In this context, the stability of a spacetime \((\mathcal {M}, g)\) is understood as follows. First one finds the initial data \(d_g\) whose evolution under the Einstein field equations yields \((\mathcal {M}, g)\). Then, in the space of all allowed initial data, one considers neighbourhoods around \(d_g\) and checks whether their future developments yield metrics \(g^\prime \) such that “\(g^\prime \approx g\)”, in some sense. Depending on whether or not the neighbourhoods under consideration are infinitesimal or not, one is conducting then either a linear or non-linear stability analysis, respectively. For example, the Kerr family of spacetimes (\(\mathcal {M}, g_{M, a}\)) is a 2-parameter family of solutions of the Einstein field equations and contains the 1-parameter family of Schwarzschild solutions denoted by \(g_{M, 0}\). Within this family is also the Minkowski metric for which the metric can be represented as \(g_{0,0}\). Therefore, if a particular member \(g_{M, a}\) were generated by some initial data \(d_{M, a}\) and one considers another initial data within an infinitesimal neighbourhood of \(d_{M, a}\), which let us denote by \(d_{M + \delta M, a + \delta a}\), then if the future development of the latter \(g_{M + \delta M, a + \delta a}\) is such that \(|g_{M + \delta M, a + \delta a} - g_{M, a}| \ll 1\), then one can say that the spacetime \(g_{M, a}\) is linearly stable. If such a statement holds for all Ma, then one can argue that the family of Kerr spacetimes is linearly stable. To find the full extent of stability of a particular solution \(g_{M, a}\), one must conduct a non-linear stability analysis which requires one examine to the future developments of initial data chosen within arbitrary, non-infinitesimal neighbourhoods of \(d_{M, a}\). These issues of stability are extremely important, both from theoretical and astrophysical standpoints, and difficult to examine and thus far, significant progress has been made and the non-linear stability of the Minkowski spacetime [44] and the linear stability of the Schwarzschild spacetime [52] has been established, and it has also been shown that the Kerr family of spacetimes are mode stable [137]. For more detailed and excellent discussions on stability see [51].
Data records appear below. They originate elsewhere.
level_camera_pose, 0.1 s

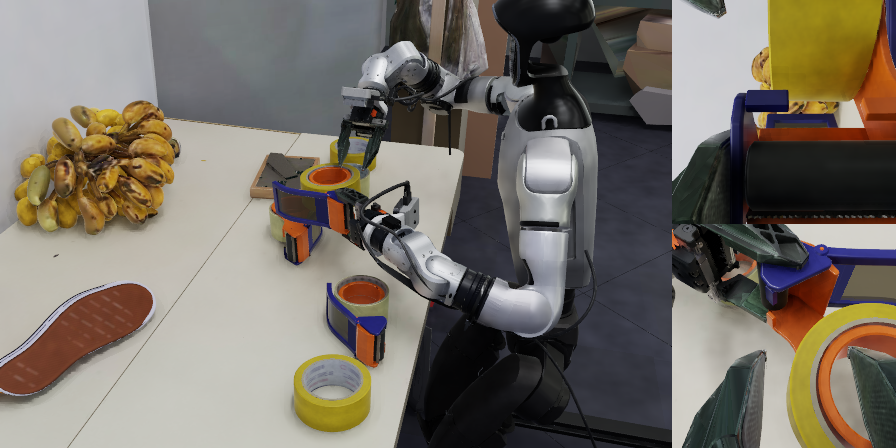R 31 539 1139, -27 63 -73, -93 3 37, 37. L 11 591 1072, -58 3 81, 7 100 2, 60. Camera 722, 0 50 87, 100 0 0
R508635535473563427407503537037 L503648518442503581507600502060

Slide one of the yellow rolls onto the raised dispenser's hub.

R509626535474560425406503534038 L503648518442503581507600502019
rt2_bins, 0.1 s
Now, to restate all of these notions in the language of symplectic geometry, we need to define the conjugate momentum to q and identify the phase space of GR. For this, one requires an explicit notion of time, which has the implication that one can only consider spacetimes that are topologically of the form \(\Sigma \times \mathbb {R}\), where \(\Sigma \) is a 3-dimensional manifold of arbitrary, fixed topology and \(\mathbb {R}\) is time. Due to the discussion presented above, this restriction is typically not considered a strong limitation. However, it is useful to remember that not all solutions of the Einstein field equations are globally hyperbolic. For example, the maximally extended Reissner–Nordstrom solution, representing the spacetime for a spherically symmetric charged particle, has a Cauchy horizon, i.e. there is a region from which there exist past directed causal curves that do not pass through any candidate Cauchy surface. Generally such solutions are discarded as being physically unrealistic since a desirable quality of physical theories is that they be deterministic and that there exist a one-to-one map between the initial state of motion and its trajectory (‘a continuous dependence of the evolution on initial data’). However, it is still unclear whether only globally hyperbolic spacetimes should be considered in GR [138]. Here however we will restrict ourselves to a discussion of the stability of only globally hyperbolic spacetimes.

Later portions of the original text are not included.